Long waiting times, lack of staff and overcrowding at Mamelodi Hospital
Staff shortages and a lack of beds are among the chief challenges faced by doctors and nurses at the Mamelodi Hospital.
Others problems include inadequate ventilation and no seclusion rooms for mentally ill patients.
These issues - and other constraints - came to the fore during a tour of the hospital by a SA Human Rights Commission (SAHRC) group on Tuesday.
The visit formed part of an investigation into an incident in which 76-year-old Martha Marais was tied to a bench at the hospital two weeks ago. A nurse, security guard and two doctors implicated in the matter have been put on special leave.

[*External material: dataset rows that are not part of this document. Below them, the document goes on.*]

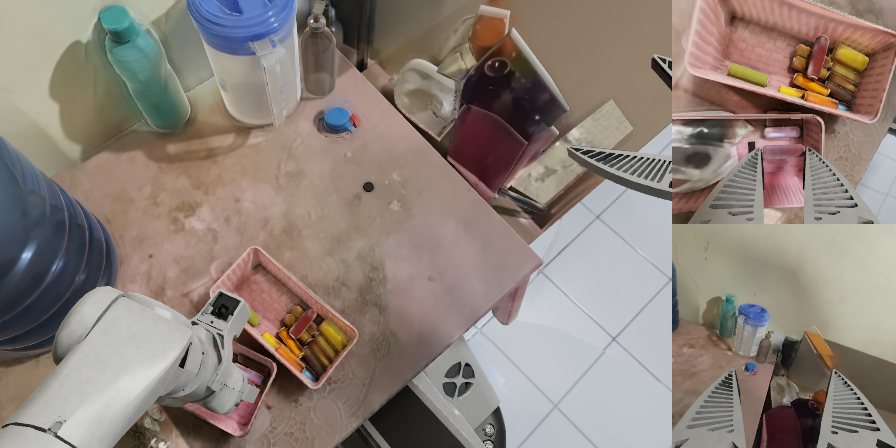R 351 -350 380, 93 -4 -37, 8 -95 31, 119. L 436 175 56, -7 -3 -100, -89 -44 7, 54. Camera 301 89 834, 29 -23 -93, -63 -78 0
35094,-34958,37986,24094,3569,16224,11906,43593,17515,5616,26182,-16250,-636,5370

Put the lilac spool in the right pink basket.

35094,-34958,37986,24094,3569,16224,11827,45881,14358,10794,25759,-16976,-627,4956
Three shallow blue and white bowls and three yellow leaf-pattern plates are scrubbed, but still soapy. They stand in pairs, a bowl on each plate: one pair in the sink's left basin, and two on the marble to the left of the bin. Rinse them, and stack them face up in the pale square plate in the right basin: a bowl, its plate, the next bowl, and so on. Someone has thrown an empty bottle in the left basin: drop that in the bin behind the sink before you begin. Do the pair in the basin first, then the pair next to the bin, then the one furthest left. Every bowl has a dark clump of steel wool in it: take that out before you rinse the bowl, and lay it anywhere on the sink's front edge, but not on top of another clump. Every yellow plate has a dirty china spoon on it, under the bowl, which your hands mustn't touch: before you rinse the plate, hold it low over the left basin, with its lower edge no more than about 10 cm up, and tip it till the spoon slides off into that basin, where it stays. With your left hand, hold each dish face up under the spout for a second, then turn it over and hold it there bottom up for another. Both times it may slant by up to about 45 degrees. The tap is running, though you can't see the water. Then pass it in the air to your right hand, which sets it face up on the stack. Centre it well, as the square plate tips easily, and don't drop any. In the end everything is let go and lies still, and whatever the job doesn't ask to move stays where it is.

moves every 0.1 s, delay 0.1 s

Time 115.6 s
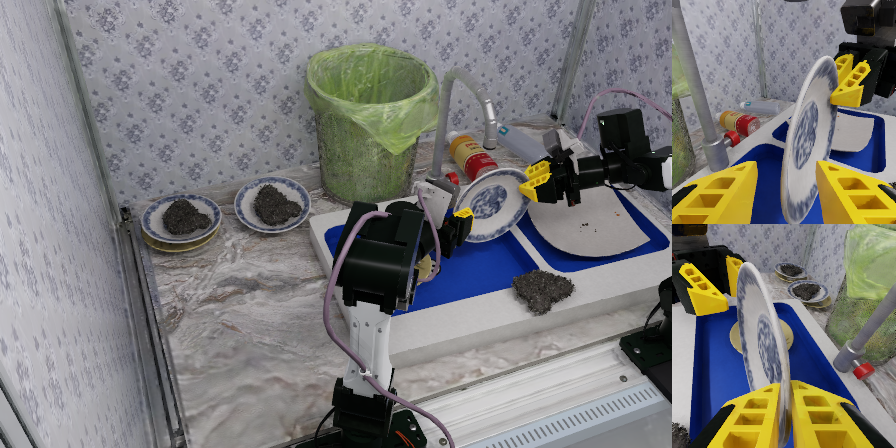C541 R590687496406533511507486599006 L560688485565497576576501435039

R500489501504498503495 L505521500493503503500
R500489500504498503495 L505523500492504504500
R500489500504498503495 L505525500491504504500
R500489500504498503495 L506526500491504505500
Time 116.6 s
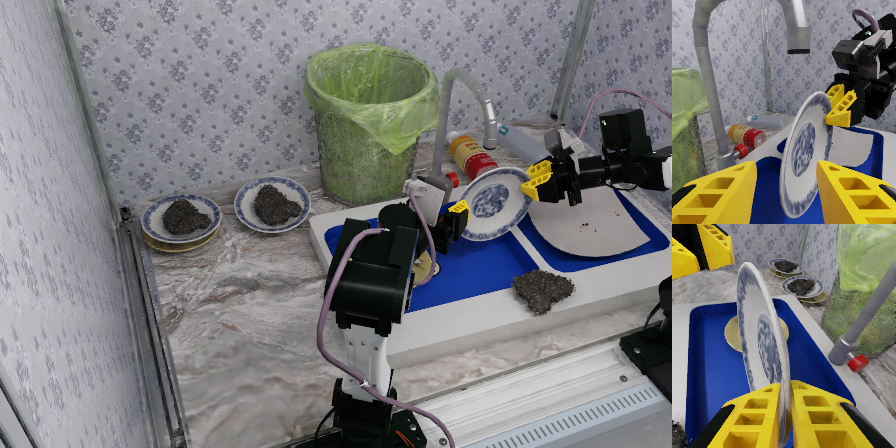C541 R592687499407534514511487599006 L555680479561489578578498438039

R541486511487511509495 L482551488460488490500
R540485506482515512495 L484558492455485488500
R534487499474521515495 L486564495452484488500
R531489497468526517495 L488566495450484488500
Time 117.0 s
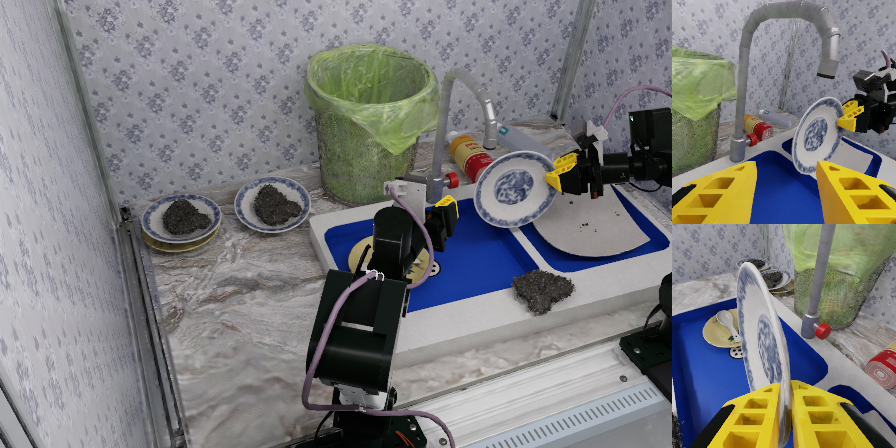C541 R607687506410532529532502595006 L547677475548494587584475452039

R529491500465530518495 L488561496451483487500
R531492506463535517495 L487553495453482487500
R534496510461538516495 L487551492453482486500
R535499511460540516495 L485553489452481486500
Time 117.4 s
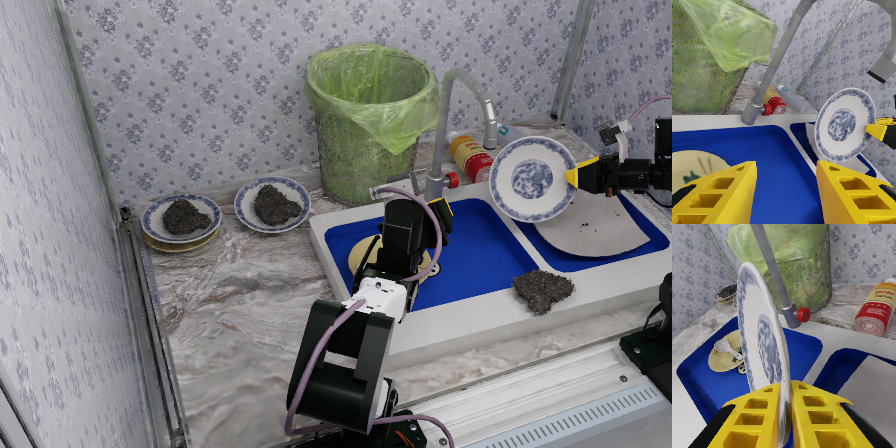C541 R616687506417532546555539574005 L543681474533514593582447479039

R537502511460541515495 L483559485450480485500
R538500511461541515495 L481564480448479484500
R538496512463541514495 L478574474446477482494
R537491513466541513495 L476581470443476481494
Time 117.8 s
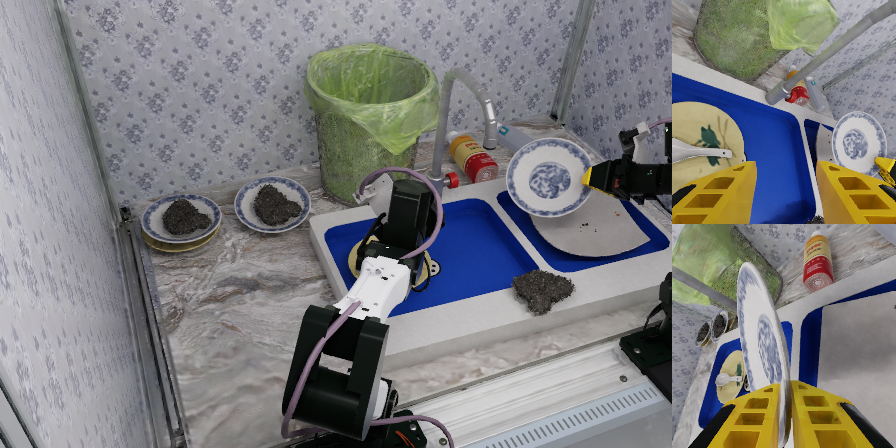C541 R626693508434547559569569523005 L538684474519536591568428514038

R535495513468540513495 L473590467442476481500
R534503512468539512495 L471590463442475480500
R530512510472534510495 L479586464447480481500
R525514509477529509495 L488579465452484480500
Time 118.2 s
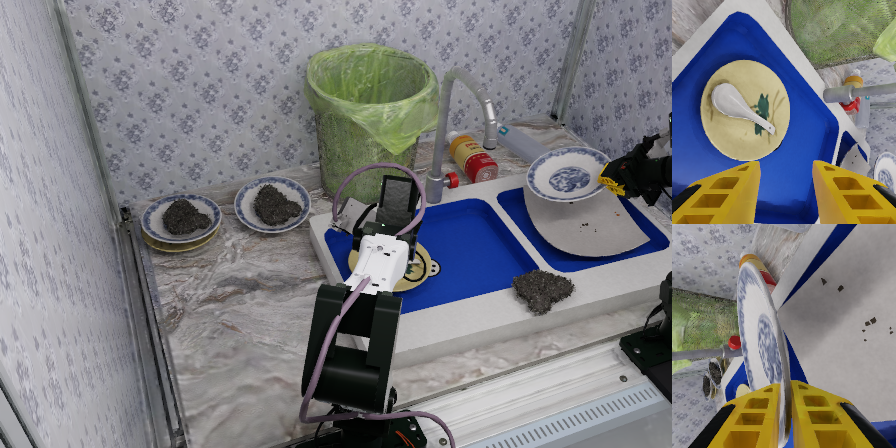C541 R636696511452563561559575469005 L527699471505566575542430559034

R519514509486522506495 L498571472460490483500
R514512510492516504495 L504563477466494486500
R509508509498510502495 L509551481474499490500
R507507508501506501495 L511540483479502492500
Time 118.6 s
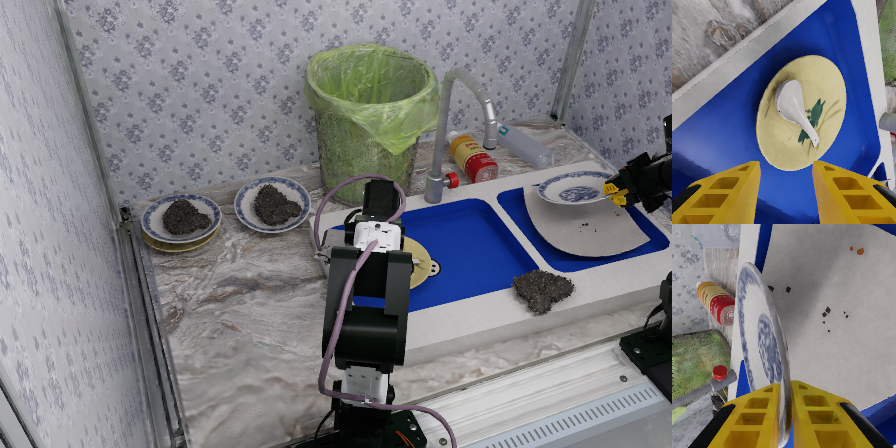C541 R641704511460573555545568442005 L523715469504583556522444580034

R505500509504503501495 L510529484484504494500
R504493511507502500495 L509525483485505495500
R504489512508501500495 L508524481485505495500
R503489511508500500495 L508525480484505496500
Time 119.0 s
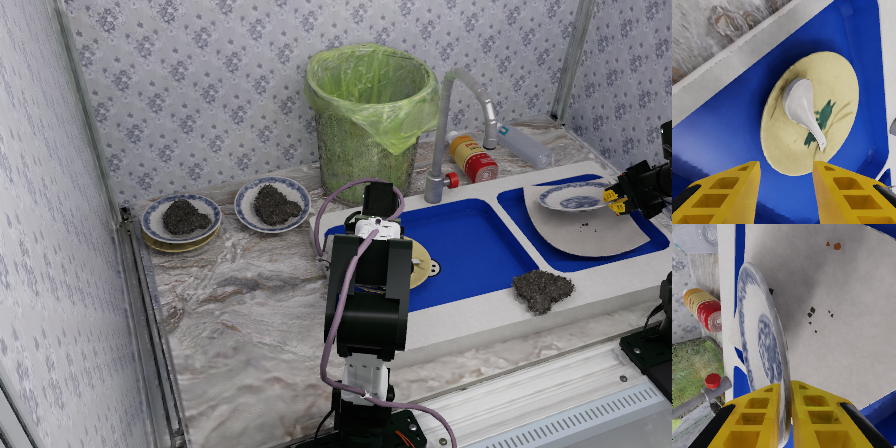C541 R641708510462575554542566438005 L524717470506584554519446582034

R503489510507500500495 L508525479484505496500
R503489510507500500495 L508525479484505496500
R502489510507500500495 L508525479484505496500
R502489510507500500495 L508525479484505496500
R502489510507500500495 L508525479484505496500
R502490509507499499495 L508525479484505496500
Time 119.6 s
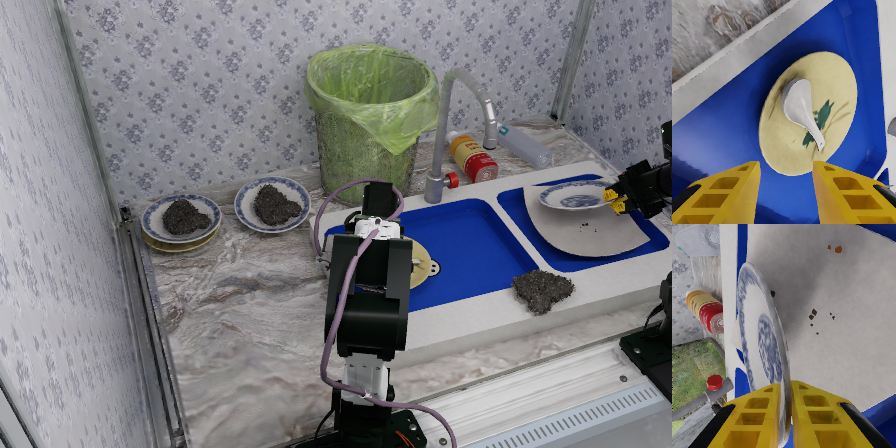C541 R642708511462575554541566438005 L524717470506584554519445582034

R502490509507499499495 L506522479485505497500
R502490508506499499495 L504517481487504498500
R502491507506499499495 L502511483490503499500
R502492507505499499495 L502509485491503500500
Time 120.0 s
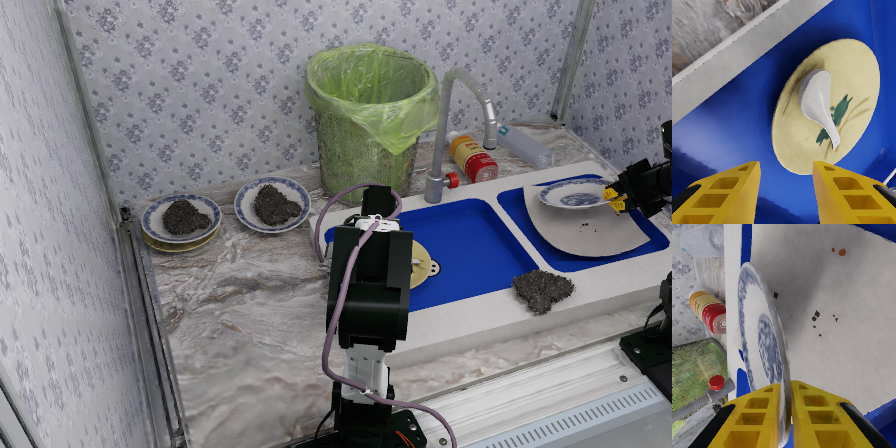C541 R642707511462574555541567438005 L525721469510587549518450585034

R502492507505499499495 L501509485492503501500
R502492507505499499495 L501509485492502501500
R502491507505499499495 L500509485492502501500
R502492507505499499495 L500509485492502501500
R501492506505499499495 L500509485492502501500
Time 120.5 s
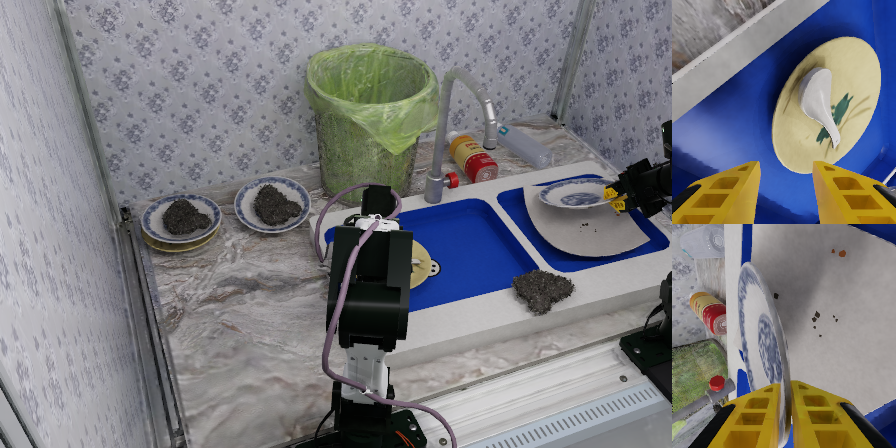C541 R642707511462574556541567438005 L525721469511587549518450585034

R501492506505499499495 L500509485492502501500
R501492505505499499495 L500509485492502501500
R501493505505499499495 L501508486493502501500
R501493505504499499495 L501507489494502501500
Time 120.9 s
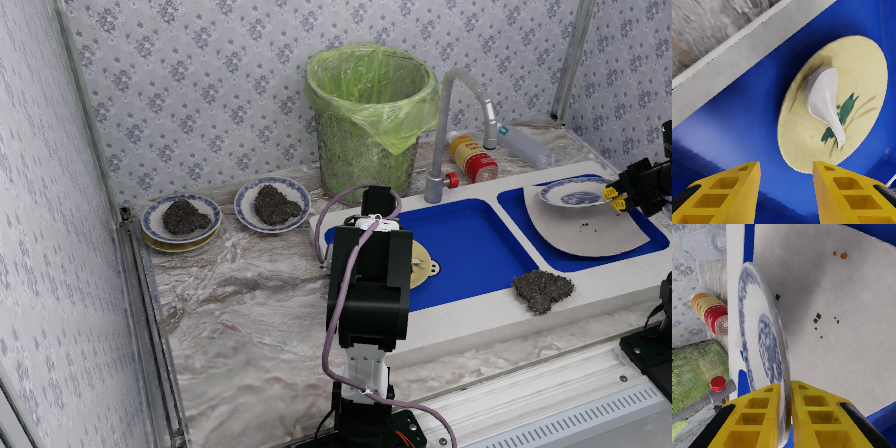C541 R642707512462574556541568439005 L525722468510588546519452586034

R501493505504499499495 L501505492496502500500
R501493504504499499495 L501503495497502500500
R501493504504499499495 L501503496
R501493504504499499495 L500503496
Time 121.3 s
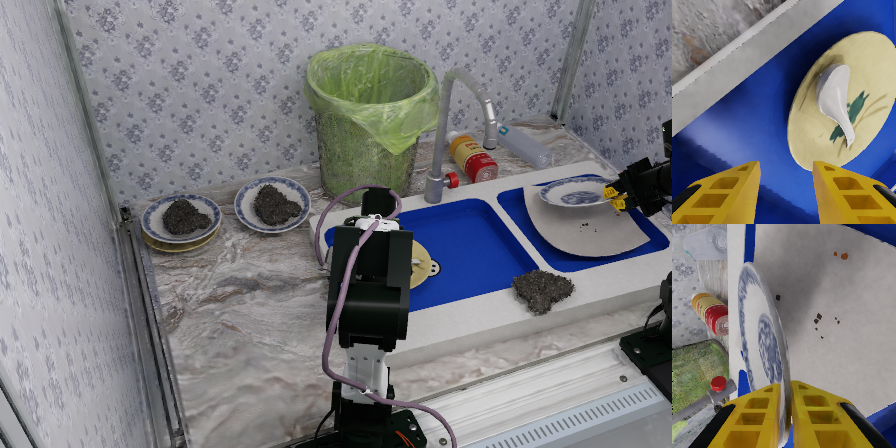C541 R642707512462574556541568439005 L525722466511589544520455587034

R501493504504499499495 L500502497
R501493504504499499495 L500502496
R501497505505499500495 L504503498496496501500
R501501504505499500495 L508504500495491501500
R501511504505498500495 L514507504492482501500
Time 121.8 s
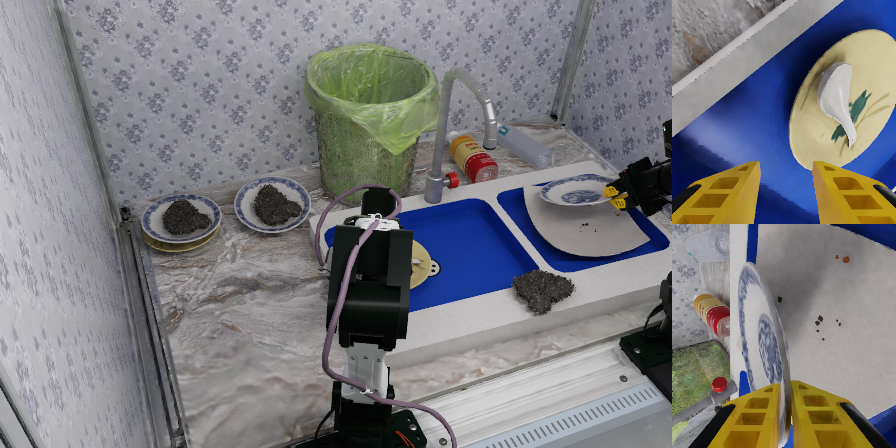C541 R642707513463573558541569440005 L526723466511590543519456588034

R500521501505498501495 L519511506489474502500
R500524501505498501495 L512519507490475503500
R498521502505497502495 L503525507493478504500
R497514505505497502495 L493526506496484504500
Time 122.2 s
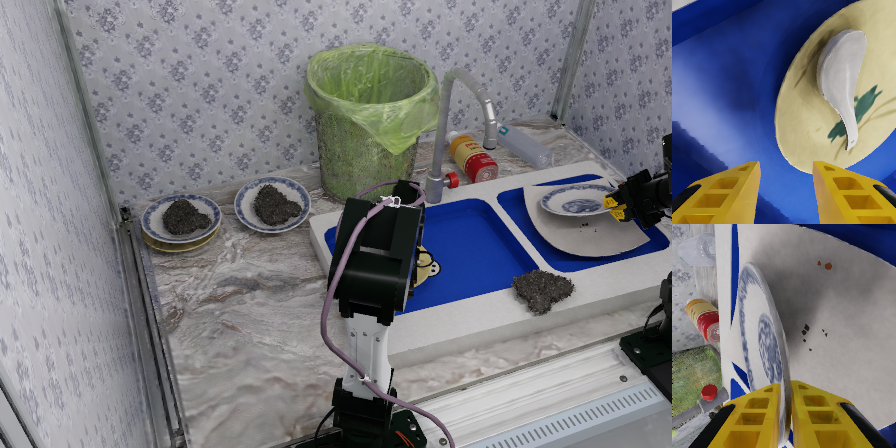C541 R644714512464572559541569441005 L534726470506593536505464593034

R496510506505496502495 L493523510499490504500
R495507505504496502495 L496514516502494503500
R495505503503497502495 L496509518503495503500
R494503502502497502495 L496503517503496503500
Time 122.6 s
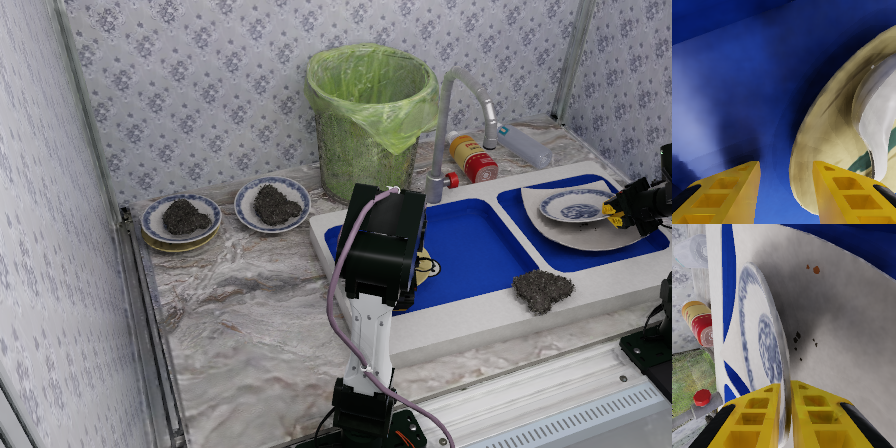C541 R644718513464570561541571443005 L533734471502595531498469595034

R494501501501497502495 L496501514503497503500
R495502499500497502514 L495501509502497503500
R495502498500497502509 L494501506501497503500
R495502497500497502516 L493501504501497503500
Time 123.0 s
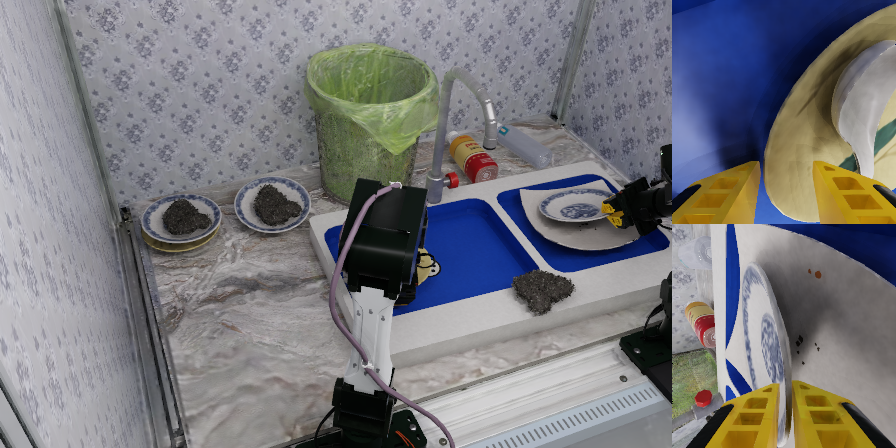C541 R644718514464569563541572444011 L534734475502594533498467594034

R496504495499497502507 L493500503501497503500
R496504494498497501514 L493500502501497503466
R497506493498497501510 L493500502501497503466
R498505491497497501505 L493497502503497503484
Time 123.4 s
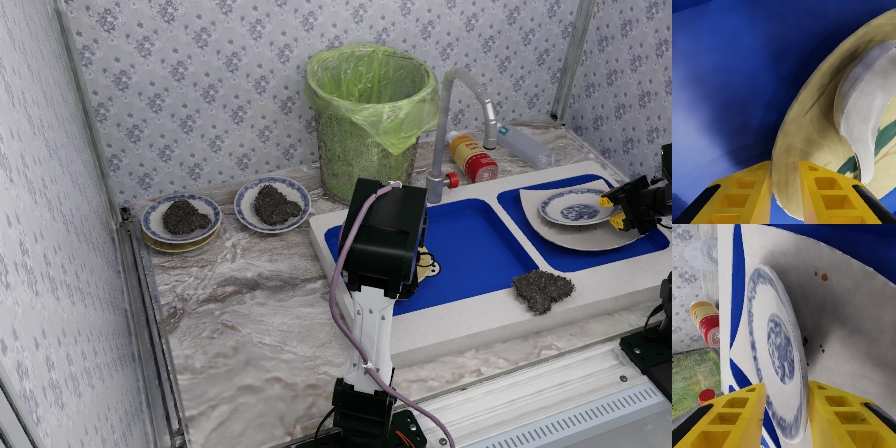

The commission's Gauteng manager, Buang Jones, said the purpose of the site visit was to examine a number of factors, including infrastructure and human resources issues - to ascertain whether patients were receiving proper health care.
"This is on the back of what happened [to Marais]. We will also look at the state of the hospital equipment," he said.
It emerged that the challenges started right in the reception area, where there was a "challenge of waiting time".
"The ideal waiting time is 160 minutes but we are far above that. We are on 240 minutes," the hospital's quality assurance manager Maesela Phogole told Jones during the visit.
Phogole attributed the long waiting time to a shortage of administrative staff at reception.
He told Jones that the hospital has a shortage of doctors and nurses.
The hospital's casualty area is the busiest, according to officials. Scores of people were waiting on benches while waiting to be attended. Others could be seen lying on the floor.
Referring to the Marais incident, Dr Adeleye Awolola said the woman had been waiting for a doctor.
"She was sitting on the bench. We just don't know how she ended up underneath it. The thing is, when a confused person is sitting, they can find their way anywhere," Awolola said.
He said Marais should not have been restrained on the bench, but because there was a problem with the shortage of beds, she could not be taken into a ward.
"If we have an acutely psychotic patient, you can ask security to help you in restraining the patient. If we don't have sufficient beds, security personnel are not able to manage the patient at all."
One of the officials demonstrated to Jones how Marais had been tied to the chair.
Phuphuma Mthombeni, a nurse at casualty, said overcrowding was a huge problem.
"We have a shortage of nurses, a shortage of resources such as stock. So we try to improvise most of the time," Mthombeni said.
She said when they were out of stock, they asked other hospitals to replenish it.
She said they were not able to adequately perform their duties because of the challenges they faced.
Mthombeni said the casualty area also did not have ventilation.
"When you leave the building and go outside you can tell the difference in how you breathe. The patients become irritable with us and they blame us for things we have no control over," Mthombeni said.
She said they got about 25 patients on an average day and the number increases to more than 40 on weekends.
Asked what kept her and her colleagues going despite the challenges, Mthombeni said: "It's knowing what we are here for. We motivate each other as a team."
Jones said the SAHRC would write a follow-up letter to the hospital following the site visit.